The End of an Era, Local Edition
Last time out, I wrote about how things are changing at Liverpool as they say goodbye to four key players. At home, though, we are at the end of an era ourselves. Allison’s last day at Brea Vet was last Wednesday, Elizabeth’s promotion ceremony was Thursday (she won a few awards, so I got to do the proud parent thing), and then Friday was her last day in elementary school. This will also be her last year at her summer camp and somewhere in there, Sebastian moved up in karate from the Green Belt class to a Brown Belt. So it’s a time of change here, too. Mostly good change, but also very much in the “they grow up fast” way.
Pain at CNN
I know it’s at least in part who I read, but, man, does that Tim Alberta story on Chris Licht have some reach. Like Dan Drezner, I don’t think the people Licht describes going after are out there:
And here’s the problem for Licht and CNN: no one under the age of 75 will turn on CNN — or any cable news network for that mater — for fun. Younger generations will rely on social media to capture the lurid highlights of any cable news segment. Short of a real-time breaking news story, watching CNN is not on anyone’s to-do list. Licht’s ham-handed effort to cater to Fox News viewers has alienated the MSNBC demographic. And his attempt to woo those Fox watchers is bound to fail because those viewers do not want to watch the news, they want to hear reassuring conservative platitudes.

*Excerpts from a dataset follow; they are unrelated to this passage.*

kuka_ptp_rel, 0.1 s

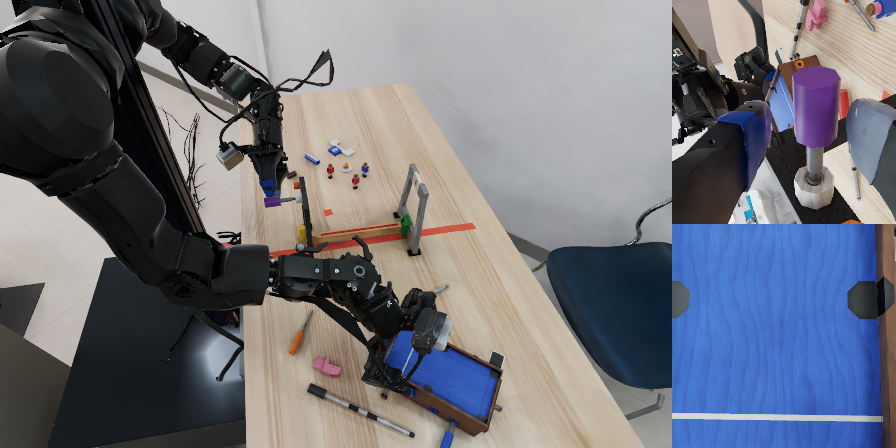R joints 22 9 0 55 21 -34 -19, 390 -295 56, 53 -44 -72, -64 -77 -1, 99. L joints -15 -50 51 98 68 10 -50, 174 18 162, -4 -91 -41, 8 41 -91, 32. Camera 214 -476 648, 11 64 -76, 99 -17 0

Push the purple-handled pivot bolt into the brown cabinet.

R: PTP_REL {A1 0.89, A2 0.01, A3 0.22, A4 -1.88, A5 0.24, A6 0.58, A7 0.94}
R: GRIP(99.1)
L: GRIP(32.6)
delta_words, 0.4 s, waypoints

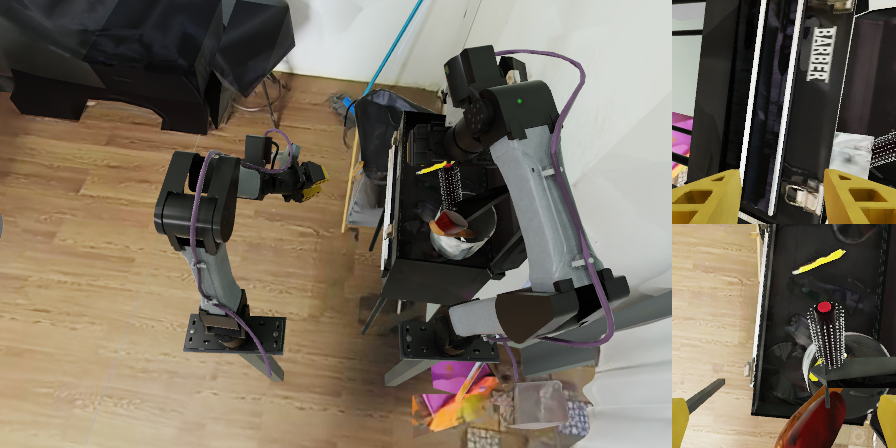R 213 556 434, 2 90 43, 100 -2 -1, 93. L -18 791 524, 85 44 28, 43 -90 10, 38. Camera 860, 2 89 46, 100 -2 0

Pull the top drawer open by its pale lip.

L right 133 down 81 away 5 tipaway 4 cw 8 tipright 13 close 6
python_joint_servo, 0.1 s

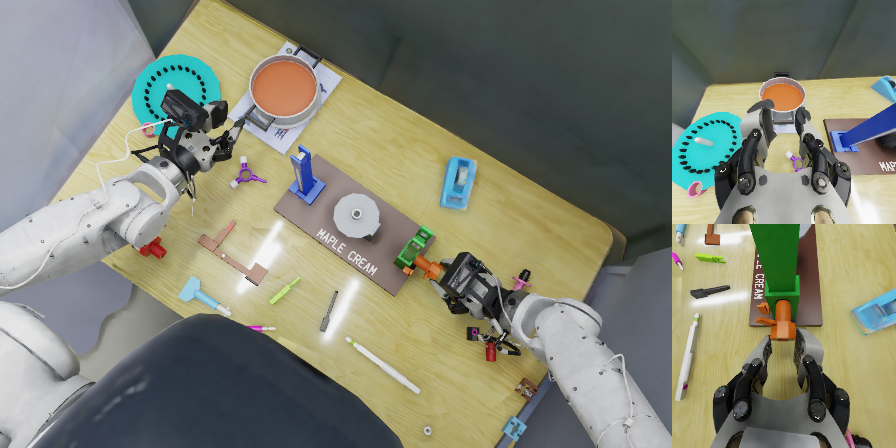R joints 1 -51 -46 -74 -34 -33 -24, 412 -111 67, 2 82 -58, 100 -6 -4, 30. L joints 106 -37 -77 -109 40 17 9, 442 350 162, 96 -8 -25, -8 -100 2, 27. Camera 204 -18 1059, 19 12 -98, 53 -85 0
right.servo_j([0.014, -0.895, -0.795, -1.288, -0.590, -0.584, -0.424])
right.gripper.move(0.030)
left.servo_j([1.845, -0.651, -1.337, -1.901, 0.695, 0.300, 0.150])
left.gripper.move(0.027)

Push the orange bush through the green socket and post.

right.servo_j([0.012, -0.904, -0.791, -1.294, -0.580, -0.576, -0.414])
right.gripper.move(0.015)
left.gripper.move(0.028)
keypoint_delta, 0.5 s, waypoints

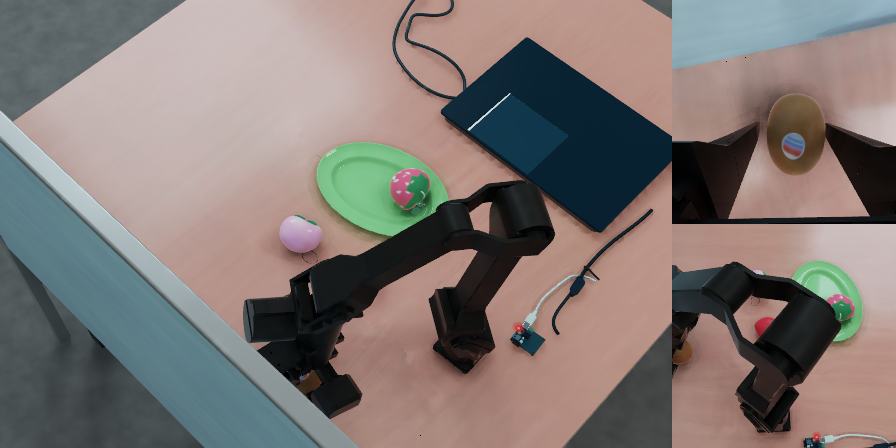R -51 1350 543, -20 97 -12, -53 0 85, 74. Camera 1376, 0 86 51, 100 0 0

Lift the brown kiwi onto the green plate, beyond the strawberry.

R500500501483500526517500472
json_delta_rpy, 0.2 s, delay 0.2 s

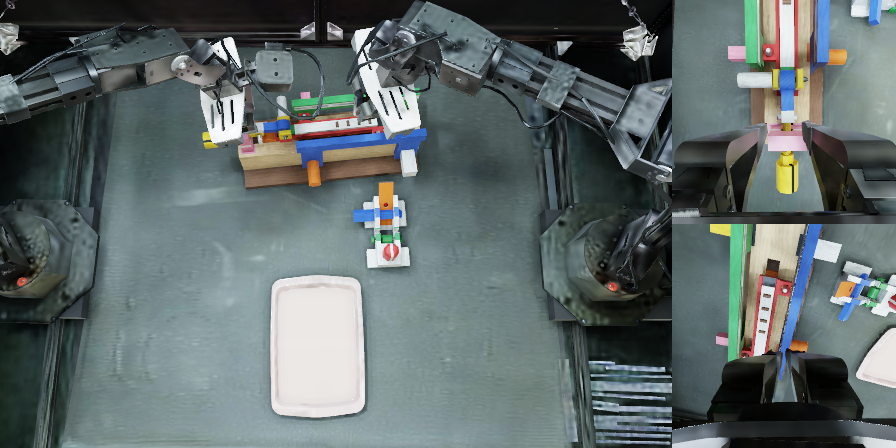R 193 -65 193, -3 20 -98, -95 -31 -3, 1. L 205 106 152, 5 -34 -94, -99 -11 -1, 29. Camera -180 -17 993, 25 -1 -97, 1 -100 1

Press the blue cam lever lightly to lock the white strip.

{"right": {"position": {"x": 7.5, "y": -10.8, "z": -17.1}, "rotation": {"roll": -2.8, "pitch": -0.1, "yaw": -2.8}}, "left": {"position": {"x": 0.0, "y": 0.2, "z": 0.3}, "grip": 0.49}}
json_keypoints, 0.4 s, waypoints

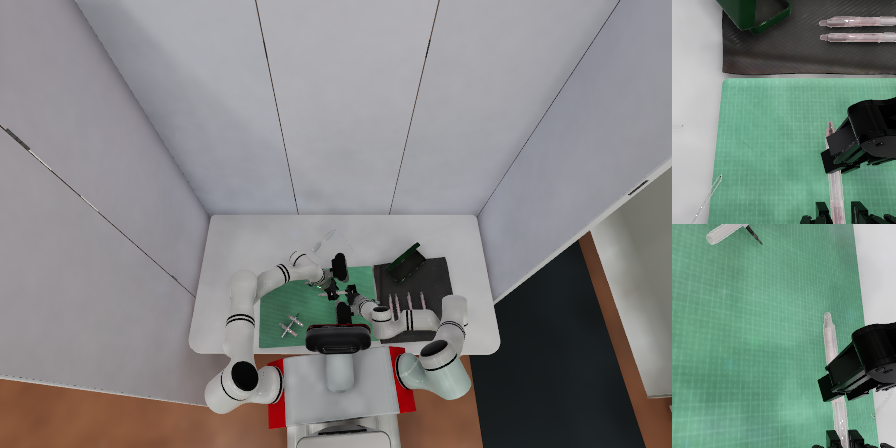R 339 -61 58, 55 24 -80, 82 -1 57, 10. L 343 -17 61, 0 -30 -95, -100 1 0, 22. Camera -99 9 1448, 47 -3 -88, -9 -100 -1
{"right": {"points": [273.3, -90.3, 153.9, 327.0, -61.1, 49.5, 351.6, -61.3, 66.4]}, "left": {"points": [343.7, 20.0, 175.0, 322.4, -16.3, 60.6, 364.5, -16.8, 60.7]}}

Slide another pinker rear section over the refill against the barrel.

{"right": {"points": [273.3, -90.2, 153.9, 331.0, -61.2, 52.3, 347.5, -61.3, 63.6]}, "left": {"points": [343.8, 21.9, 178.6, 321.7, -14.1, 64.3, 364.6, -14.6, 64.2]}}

I also think he’s right about the moments in which CNN still seems to have reach:
That said, Licht is correct in noting that viewers will turn on CNN in times of crisis — at least, I think he’s right. This means that one should view CNN as like inventory — something that is absolutely necessary in case of emergencies but otherwise operates as a deadweight loss.2 Licht gets at this when he tells Alberta that it is fine if CNN is not profitable: “This is a reputational asset for the company. It is not a profit-growth driver,” Licht said. The trouble is that Licht can’t then define “reputational asset” to Alberta.
Also, his bit about Taleb is funny; go ready the whole thing.
For what it’s worth, it also sounds like chaos has ensued since the piece was published. And it’s not like Alberta, who comes via Politico, National Review, and National Journal is some liberal hitman. It’s a tough look for Licht.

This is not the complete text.